Building and testing has only been conducted only on Debian-based Linux OSes, so YMMV. Please report any installation bugs using GitHub's issue tracker and I'll do my best to help you out. Build variables (flags, include search paths etc.) may be found in pyQCD/utils/build/__init__.py.
First you'll need a couple of things:
- C++ compiler supporting the C++11 standard and GCC build flags (e.g. GCC, clang, MinGW, etc.);
- Eigen 3 linear algebra library, either by installing via your package manager or by downloading the headers from here.
Once you have these requirements, you're ready to install. Create a virtual environment if that's your thing, then run this command in the root of the pyQCD package tree:
pip install .
If you don't have pip installed then the following command should definitely work:
python setup.py install
If you want to run the unit tests, you'll need CMake version 2.8 or above. Run:
mkdir build && cd build
cmake .. && make run_tests
pyQCD/tests/run_tests
Basic tests are also available for the Python code using py.test. Simply run
py.test
in the package's source directory once you've installed the package.

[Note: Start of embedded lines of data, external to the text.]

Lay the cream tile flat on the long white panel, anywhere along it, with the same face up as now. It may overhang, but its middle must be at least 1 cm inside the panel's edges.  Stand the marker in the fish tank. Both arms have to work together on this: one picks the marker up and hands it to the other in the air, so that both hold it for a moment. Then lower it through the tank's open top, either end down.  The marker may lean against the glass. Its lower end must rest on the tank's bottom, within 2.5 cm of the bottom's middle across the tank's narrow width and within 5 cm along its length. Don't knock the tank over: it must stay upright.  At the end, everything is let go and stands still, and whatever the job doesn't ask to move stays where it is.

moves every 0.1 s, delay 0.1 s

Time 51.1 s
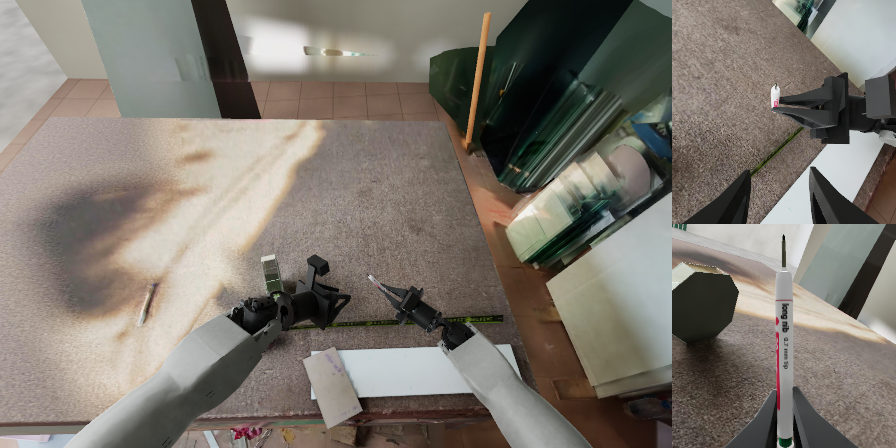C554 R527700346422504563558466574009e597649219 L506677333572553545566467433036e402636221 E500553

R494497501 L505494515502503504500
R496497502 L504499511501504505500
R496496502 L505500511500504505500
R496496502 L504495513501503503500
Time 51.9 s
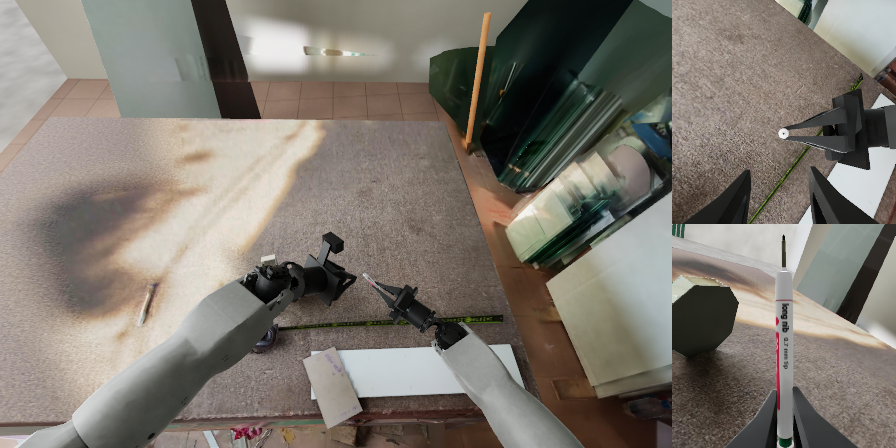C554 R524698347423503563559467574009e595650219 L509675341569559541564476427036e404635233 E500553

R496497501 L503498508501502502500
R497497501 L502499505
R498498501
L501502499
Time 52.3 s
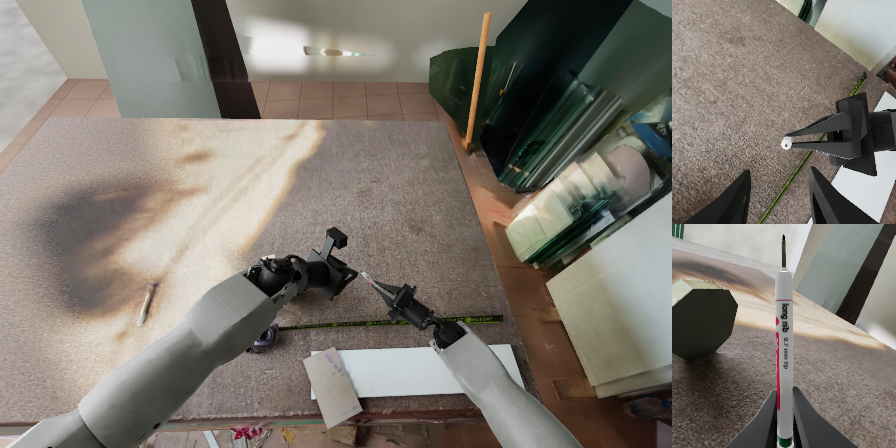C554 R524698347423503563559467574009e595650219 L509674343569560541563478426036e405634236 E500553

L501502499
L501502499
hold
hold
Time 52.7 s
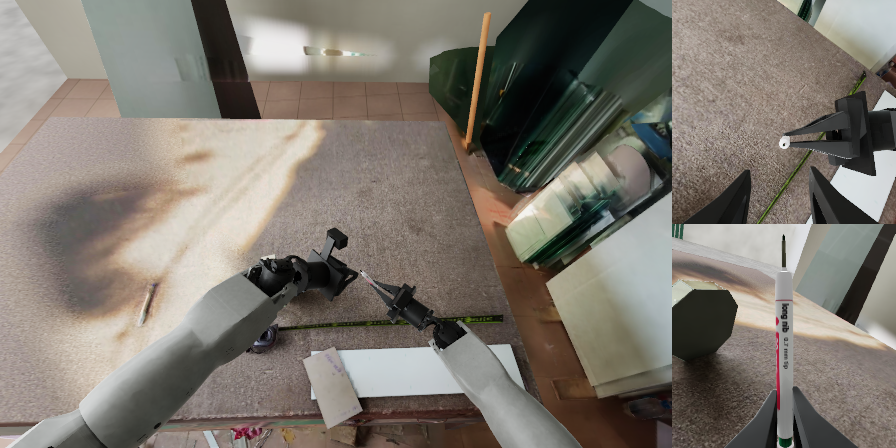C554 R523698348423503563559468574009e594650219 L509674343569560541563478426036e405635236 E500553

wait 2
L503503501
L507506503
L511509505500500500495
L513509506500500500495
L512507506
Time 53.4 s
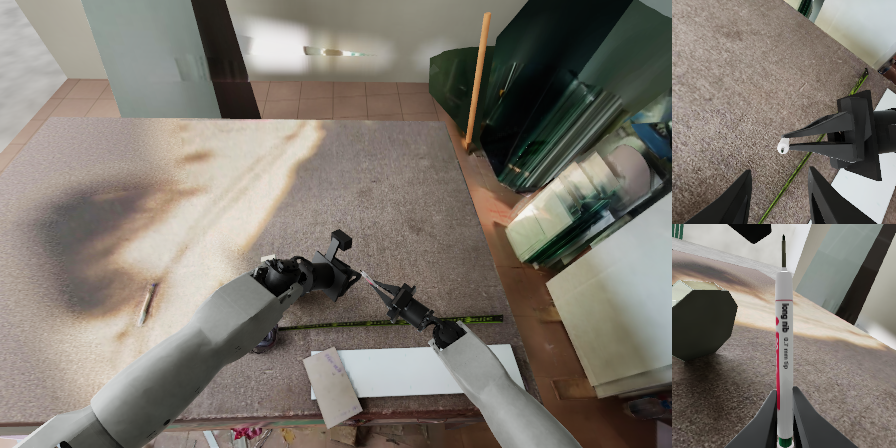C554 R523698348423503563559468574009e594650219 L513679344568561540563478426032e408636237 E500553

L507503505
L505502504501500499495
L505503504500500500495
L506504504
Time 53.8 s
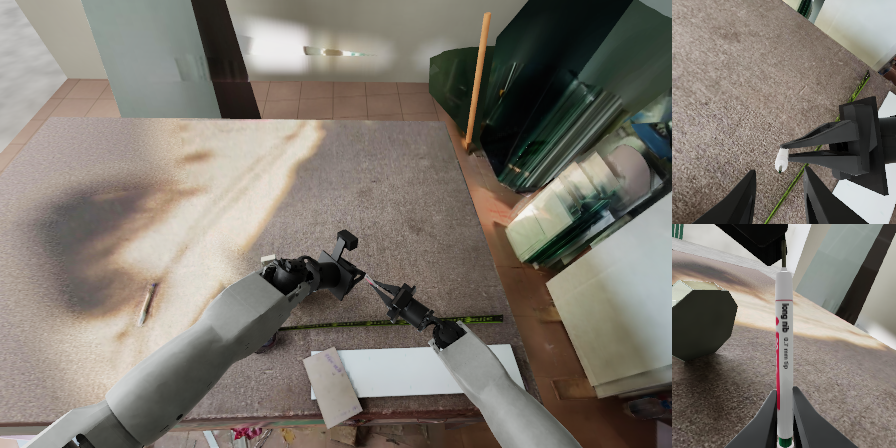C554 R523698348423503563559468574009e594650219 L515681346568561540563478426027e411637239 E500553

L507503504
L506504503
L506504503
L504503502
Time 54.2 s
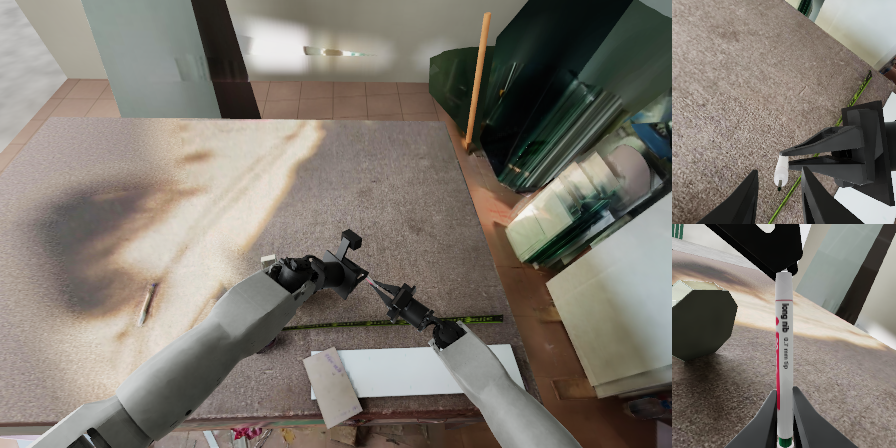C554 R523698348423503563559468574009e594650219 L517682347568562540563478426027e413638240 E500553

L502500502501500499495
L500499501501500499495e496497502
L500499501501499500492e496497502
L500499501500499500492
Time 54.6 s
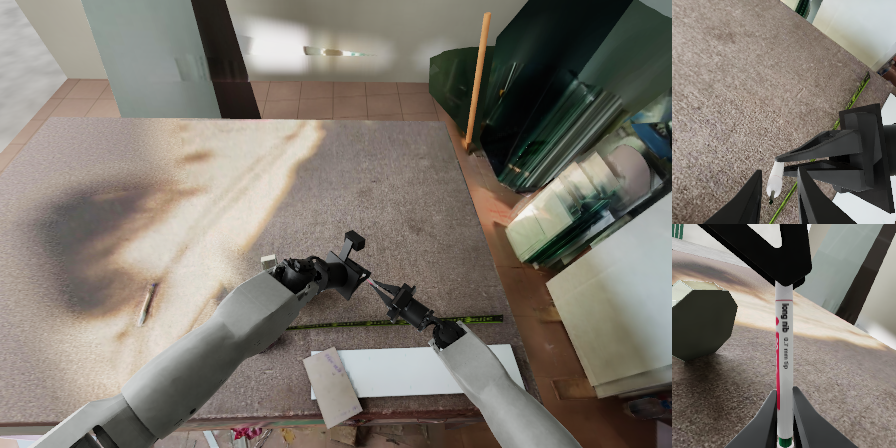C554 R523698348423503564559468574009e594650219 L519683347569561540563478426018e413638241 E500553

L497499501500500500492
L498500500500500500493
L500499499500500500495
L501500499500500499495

Python code and C++ extensions are currently spread across four modules:
- pyQCD.core: basic types, including colour vectors and matrices, their lattice equivalents and layout classes;
- pyQCD.gauge: gauge actions and gauge field observables;
- pyQCD.fermions: fermion actions;
- pyQCD.algorithms: gauge field update algorithms and sparse matrix solvers.
Create a gauge field on a lattice with spatial extent L = 8 and temporal extent T = 16 and update it 100 times using Wilson's gauge action and the heatbath algorithm:
from pyQCD.algorithms import Heatbath
from pyQCD.gauge import WilsonGaugeAction, average_plaquette, cold_start
# Create a gauge field with all matrices set to the identity, laid out
# lexicographically
gauge_field = cold_start([16, 8, 8, 8])
# Create a Wilson gauge action instance with beta = 5.5
action = WilsonGaugeAction(5.5, gauge_field.layout)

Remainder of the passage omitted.